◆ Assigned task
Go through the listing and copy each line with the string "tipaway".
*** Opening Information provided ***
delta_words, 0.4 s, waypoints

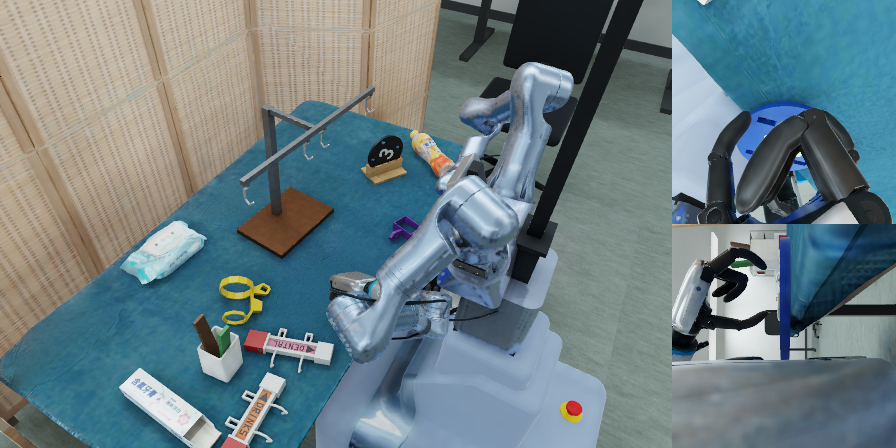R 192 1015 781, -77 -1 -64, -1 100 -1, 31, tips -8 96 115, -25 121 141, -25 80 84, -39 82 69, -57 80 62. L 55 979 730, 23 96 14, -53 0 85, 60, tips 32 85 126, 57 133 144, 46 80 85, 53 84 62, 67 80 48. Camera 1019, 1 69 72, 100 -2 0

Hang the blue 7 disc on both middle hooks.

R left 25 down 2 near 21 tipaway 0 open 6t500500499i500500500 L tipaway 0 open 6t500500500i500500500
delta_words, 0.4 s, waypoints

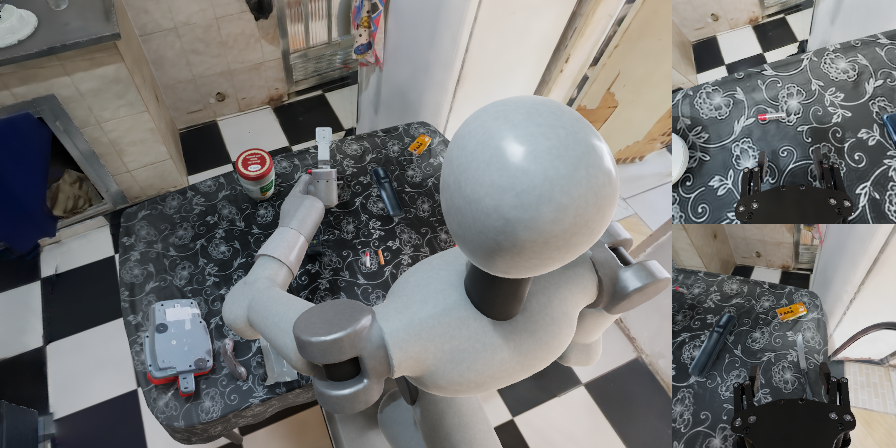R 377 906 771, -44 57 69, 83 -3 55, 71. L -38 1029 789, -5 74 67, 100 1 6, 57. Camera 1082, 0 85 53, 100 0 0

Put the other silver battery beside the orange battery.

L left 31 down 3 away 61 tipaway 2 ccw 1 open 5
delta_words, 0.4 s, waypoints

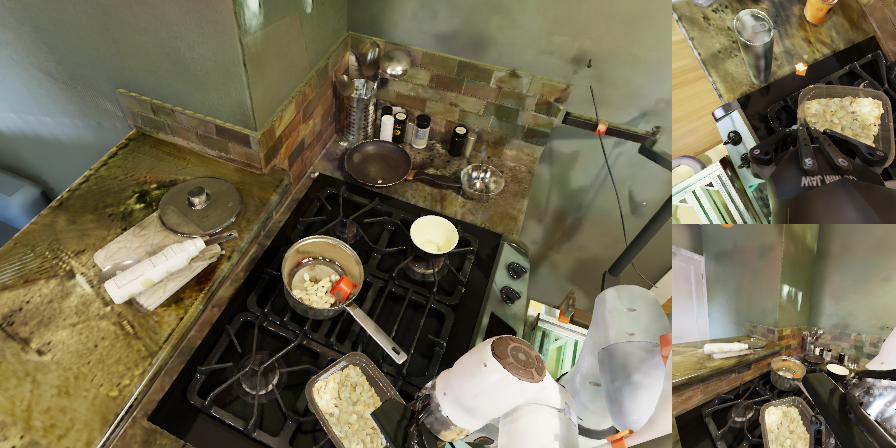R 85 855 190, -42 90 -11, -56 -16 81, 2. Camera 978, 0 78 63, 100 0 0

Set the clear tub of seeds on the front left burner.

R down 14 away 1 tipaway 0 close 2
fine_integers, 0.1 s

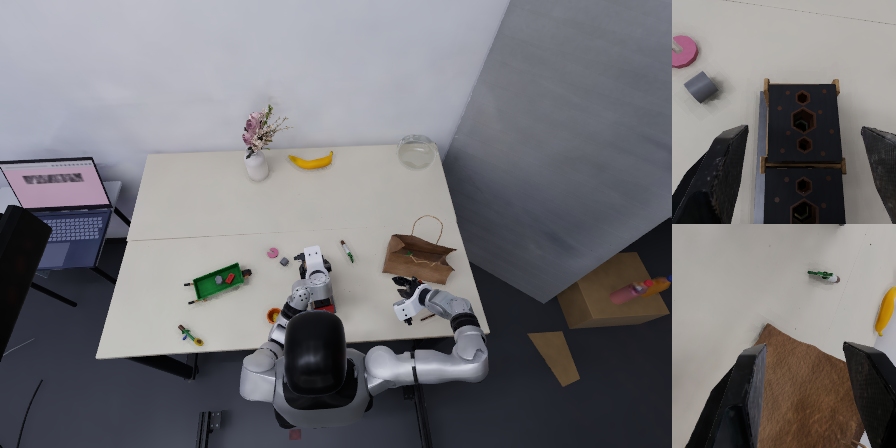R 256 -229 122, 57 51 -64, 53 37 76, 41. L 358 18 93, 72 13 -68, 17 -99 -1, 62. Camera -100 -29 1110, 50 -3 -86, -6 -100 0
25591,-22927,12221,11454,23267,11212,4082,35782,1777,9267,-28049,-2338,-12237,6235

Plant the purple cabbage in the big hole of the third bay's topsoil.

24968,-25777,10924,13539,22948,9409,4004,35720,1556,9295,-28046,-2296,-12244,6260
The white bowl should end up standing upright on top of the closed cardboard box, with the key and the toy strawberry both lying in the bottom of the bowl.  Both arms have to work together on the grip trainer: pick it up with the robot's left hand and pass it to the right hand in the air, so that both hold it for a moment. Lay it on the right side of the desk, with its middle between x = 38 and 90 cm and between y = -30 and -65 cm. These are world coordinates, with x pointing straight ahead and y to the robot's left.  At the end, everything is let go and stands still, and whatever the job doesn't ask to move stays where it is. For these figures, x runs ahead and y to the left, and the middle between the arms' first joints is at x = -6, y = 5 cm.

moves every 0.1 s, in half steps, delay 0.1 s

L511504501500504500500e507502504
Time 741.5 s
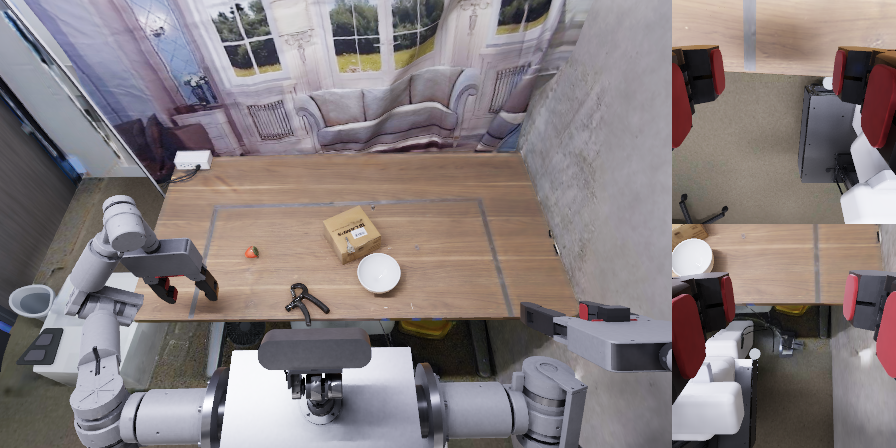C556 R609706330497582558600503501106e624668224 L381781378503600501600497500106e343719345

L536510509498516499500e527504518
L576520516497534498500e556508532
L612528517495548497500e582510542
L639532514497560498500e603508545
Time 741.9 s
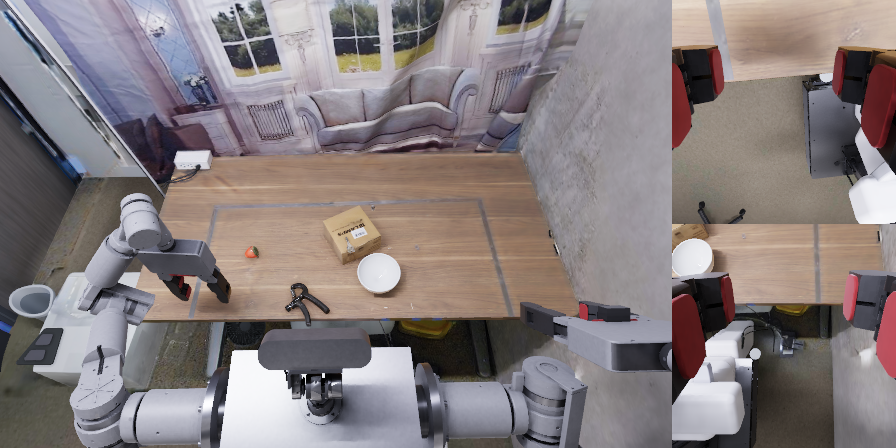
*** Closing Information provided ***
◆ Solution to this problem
R left 25 down 2 near 21 tipaway 0 open 6t500500499i500500500 L tipaway 0 open 6t500500500i500500500
L left 31 down 3 away 61 tipaway 2 ccw 1 open 5
R down 14 away 1 tipaway 0 close 2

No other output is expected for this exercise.